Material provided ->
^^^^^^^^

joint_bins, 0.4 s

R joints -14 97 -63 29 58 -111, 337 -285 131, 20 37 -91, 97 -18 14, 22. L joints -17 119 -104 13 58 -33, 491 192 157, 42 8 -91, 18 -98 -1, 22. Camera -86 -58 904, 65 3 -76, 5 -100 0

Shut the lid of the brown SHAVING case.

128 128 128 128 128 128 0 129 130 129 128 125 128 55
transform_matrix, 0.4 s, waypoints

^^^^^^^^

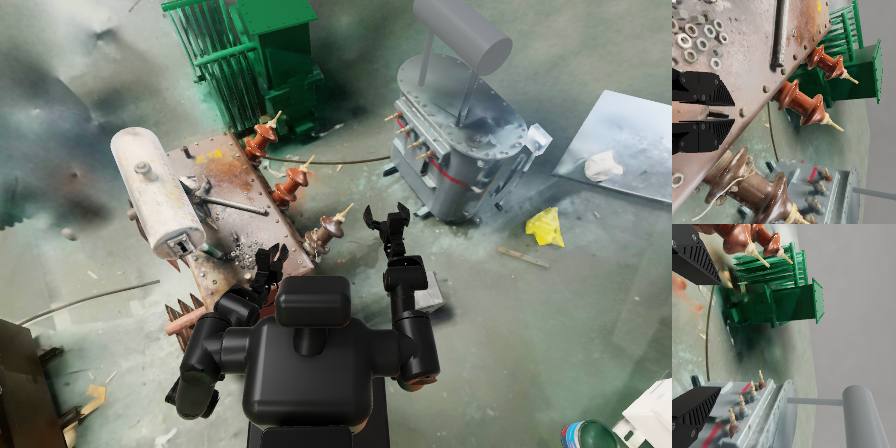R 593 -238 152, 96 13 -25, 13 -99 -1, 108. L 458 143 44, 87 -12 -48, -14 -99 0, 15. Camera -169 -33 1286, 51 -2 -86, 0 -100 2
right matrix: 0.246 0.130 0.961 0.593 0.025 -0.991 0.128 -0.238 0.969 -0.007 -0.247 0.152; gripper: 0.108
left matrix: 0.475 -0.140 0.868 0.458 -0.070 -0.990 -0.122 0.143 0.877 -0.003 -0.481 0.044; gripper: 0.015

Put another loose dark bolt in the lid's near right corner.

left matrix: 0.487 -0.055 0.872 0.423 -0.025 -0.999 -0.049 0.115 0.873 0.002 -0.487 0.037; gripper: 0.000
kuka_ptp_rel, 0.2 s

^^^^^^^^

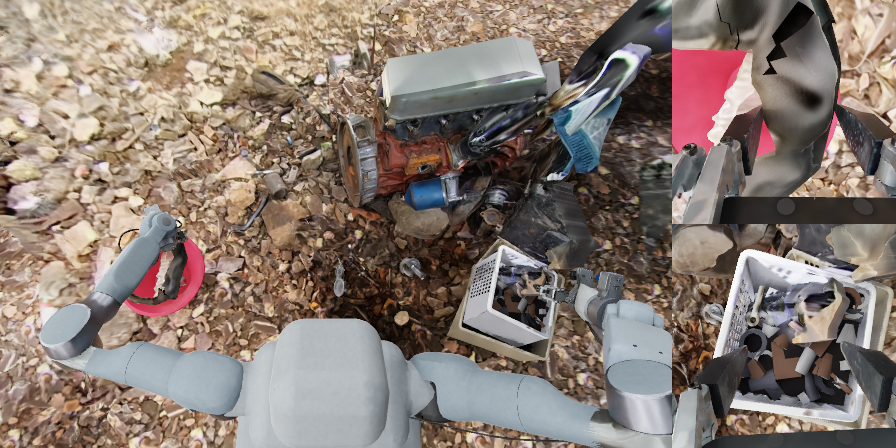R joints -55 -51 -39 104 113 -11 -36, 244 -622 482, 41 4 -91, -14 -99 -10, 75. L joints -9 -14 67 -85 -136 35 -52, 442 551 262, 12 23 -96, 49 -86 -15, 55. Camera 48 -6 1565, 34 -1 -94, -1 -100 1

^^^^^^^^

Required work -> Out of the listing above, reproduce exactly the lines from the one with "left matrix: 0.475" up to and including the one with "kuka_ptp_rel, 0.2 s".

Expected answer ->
left matrix: 0.475 -0.140 0.868 0.458 -0.070 -0.990 -0.122 0.143 0.877 -0.003 -0.481 0.044; gripper: 0.015

Put another loose dark bolt in the lid's near right corner.

left matrix: 0.487 -0.055 0.872 0.423 -0.025 -0.999 -0.049 0.115 0.873 0.002 -0.487 0.037; gripper: 0.000
kuka_ptp_rel, 0.2 s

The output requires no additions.